Treatment with the ALK inhibitor of mice injected with EML4-ALK/3T3 cells. (A) Nude mice were injected i.v. with 2 × 10⁵ 3T3 cells expressing EML4-ALK variant 1 and were then immediately subjected to daily peroral administration of vehicle (control, n = 10) or ALK inhibitor (treatment, n = 10). Survival of the 2 cohorts is shown as a Kaplan–Meier plot and was compared by the log-rank test, with the calculated P value indicated. (B) Macroscopic examination of lungs isolated from mice of the control group at death or of the treatment group after treatment for 31 days.
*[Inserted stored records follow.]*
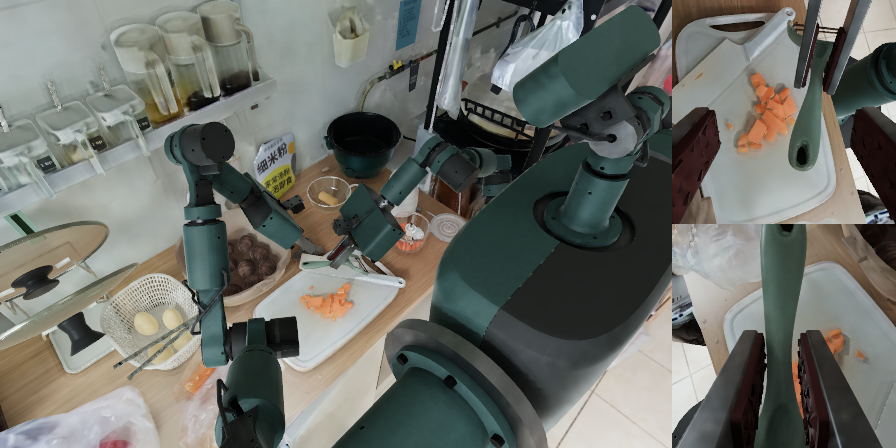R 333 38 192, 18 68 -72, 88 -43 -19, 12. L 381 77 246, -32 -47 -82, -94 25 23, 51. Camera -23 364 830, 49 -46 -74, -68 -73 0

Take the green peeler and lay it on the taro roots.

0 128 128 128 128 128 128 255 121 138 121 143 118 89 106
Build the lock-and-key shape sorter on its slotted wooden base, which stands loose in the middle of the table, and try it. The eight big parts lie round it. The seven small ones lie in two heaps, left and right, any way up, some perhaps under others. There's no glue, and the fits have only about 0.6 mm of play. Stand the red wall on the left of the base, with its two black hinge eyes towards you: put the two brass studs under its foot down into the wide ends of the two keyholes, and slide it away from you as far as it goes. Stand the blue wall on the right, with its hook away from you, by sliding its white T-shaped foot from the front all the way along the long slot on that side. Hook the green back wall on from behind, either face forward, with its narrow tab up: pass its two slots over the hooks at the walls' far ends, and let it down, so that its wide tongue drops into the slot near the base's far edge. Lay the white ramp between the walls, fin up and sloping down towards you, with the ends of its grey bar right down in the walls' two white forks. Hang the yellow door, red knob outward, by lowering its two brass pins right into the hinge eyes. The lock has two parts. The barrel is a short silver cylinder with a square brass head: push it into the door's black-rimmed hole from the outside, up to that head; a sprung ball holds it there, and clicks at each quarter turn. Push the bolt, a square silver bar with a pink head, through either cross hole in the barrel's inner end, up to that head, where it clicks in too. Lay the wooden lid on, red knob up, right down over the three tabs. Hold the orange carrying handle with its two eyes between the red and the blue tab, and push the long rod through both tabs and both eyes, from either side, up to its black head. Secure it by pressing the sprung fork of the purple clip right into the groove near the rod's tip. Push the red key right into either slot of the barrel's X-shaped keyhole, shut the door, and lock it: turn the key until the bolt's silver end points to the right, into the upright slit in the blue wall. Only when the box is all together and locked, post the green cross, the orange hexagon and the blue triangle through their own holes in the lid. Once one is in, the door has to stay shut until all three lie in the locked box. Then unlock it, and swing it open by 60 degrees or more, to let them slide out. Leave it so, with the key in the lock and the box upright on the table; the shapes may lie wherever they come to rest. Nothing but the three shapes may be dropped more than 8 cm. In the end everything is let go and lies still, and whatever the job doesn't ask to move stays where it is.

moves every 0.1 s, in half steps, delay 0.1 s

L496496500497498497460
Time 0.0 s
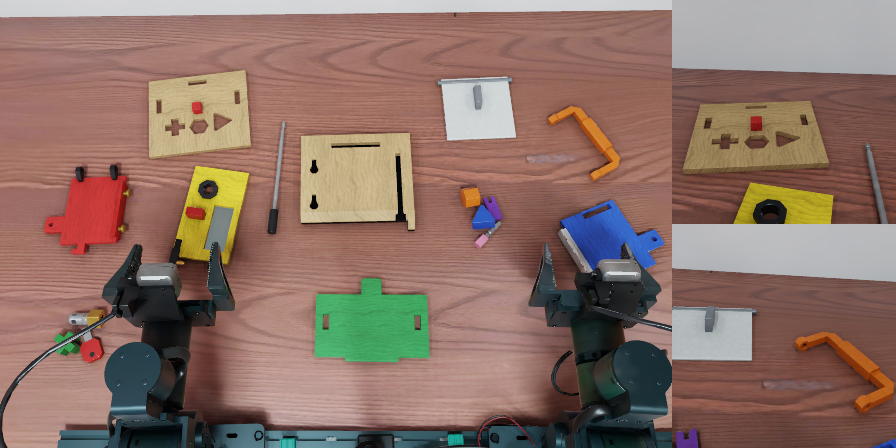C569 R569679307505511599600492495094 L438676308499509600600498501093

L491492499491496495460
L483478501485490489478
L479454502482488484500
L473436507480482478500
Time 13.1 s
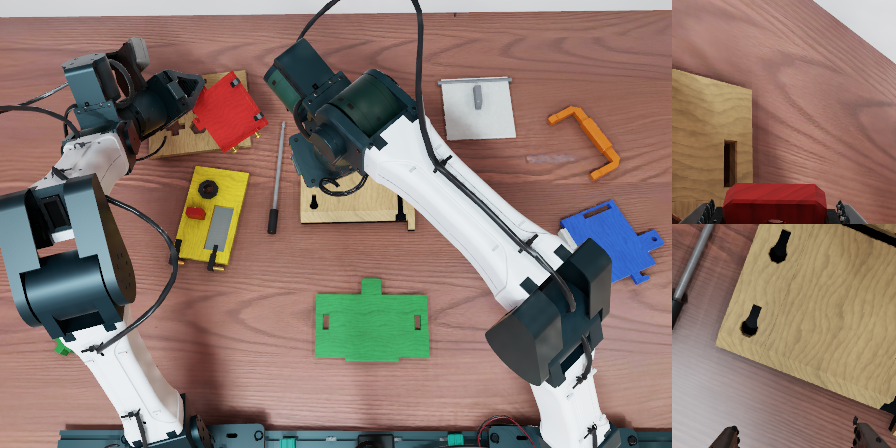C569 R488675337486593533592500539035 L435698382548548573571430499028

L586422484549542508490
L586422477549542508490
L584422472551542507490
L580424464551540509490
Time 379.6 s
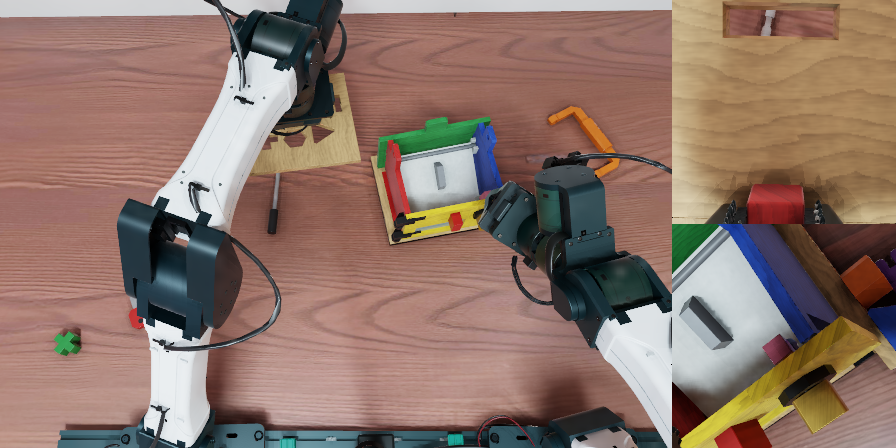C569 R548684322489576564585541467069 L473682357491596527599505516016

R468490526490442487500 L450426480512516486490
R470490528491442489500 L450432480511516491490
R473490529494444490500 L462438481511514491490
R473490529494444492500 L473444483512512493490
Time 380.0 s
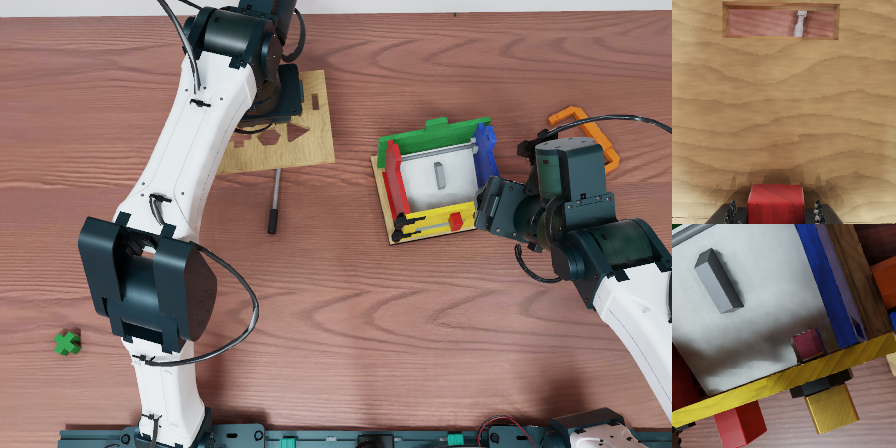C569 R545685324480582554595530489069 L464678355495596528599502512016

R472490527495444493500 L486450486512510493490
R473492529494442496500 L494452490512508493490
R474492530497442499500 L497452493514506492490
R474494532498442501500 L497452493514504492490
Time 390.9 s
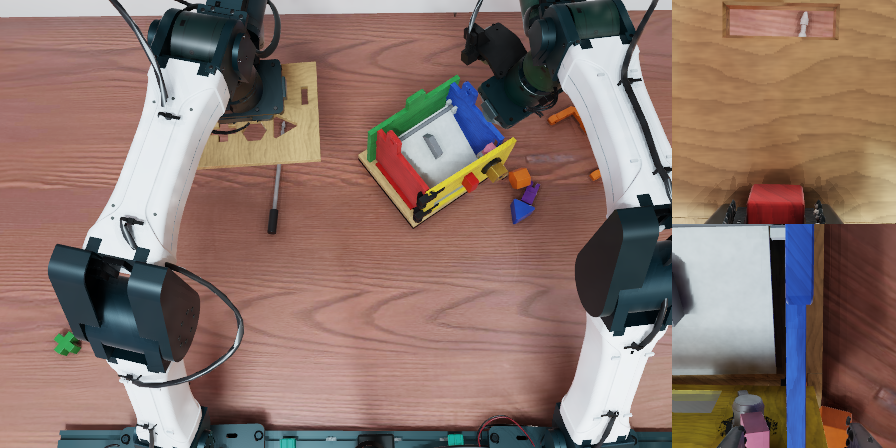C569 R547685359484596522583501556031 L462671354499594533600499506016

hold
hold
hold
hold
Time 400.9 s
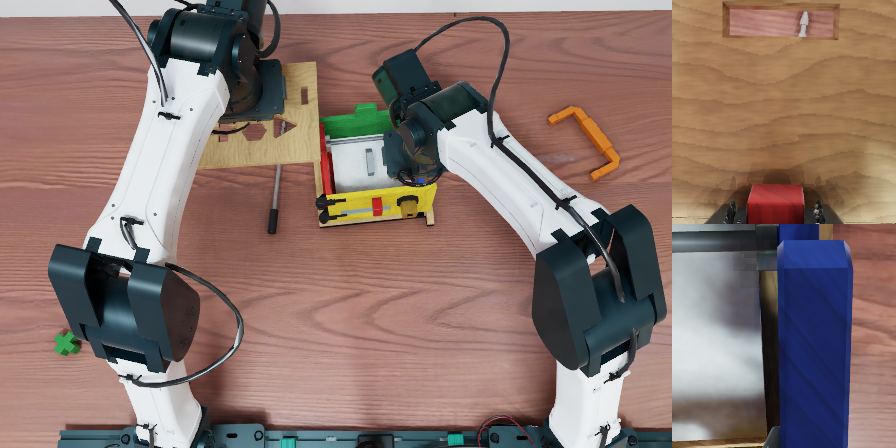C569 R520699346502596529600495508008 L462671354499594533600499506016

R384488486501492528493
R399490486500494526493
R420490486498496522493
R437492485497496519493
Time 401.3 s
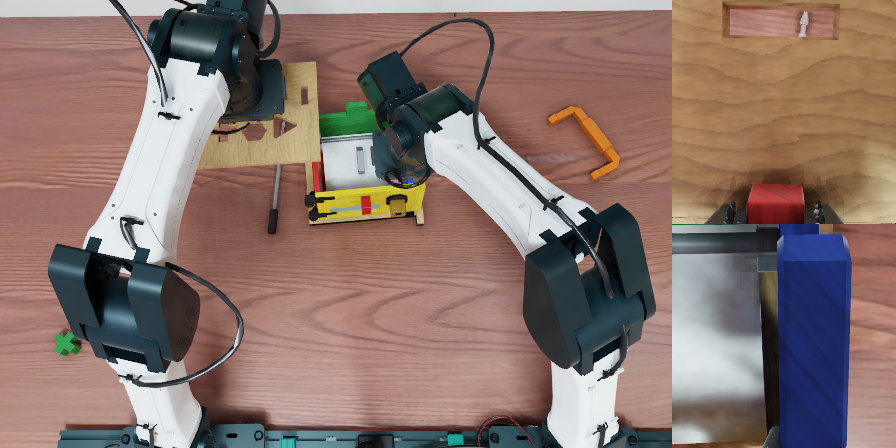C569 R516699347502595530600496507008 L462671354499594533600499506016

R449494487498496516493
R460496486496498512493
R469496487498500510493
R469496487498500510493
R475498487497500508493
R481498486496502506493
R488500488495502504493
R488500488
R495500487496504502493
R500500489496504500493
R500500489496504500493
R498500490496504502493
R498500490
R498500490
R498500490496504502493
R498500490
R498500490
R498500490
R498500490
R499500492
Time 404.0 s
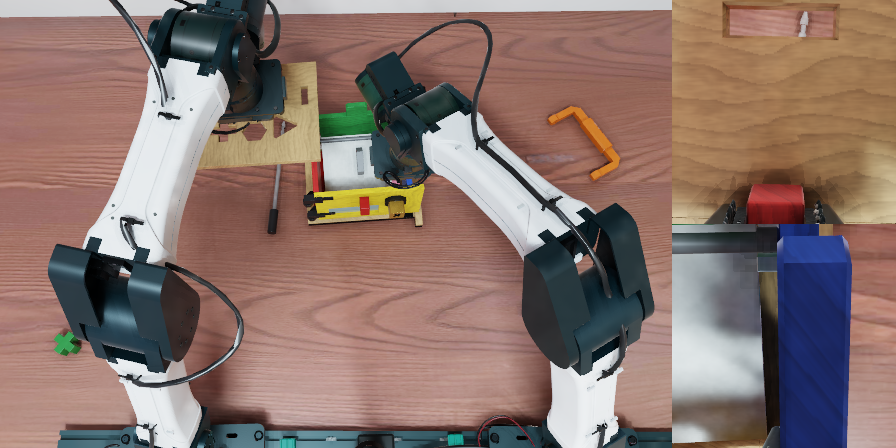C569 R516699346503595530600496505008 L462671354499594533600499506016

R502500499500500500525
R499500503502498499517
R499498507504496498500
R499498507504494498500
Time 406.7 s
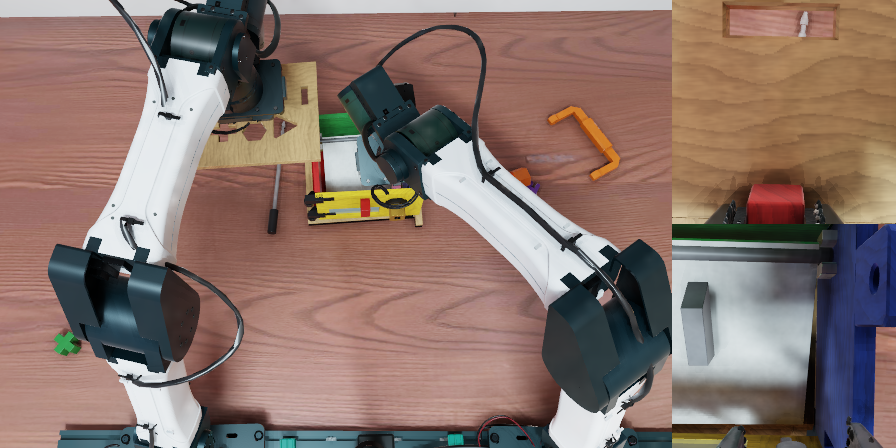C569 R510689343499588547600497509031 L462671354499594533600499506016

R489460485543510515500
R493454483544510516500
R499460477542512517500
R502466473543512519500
The tissue was stained with H&E. Most of the lungs in both control animals were occupied with transformed EML4-ALK/3T3 cells, whereas such cells were rarely observed in the treated animal. (C) Microscopic examination of lung tissue from a mouse of the control group after H&E staining. Images of low (Left) and high (Right) magnification are shown with scale bars of 500 and 50 μm, respectively. (D) Immunohistochemical analysis with antibodies to ALK of the nodules of EML4-ALK/3T3 cells that formed in the lungs of a mouse in the control group. Images of low (Left) and high (Right) magnification are shown with scale bars of 200 and 50 μm, respectively.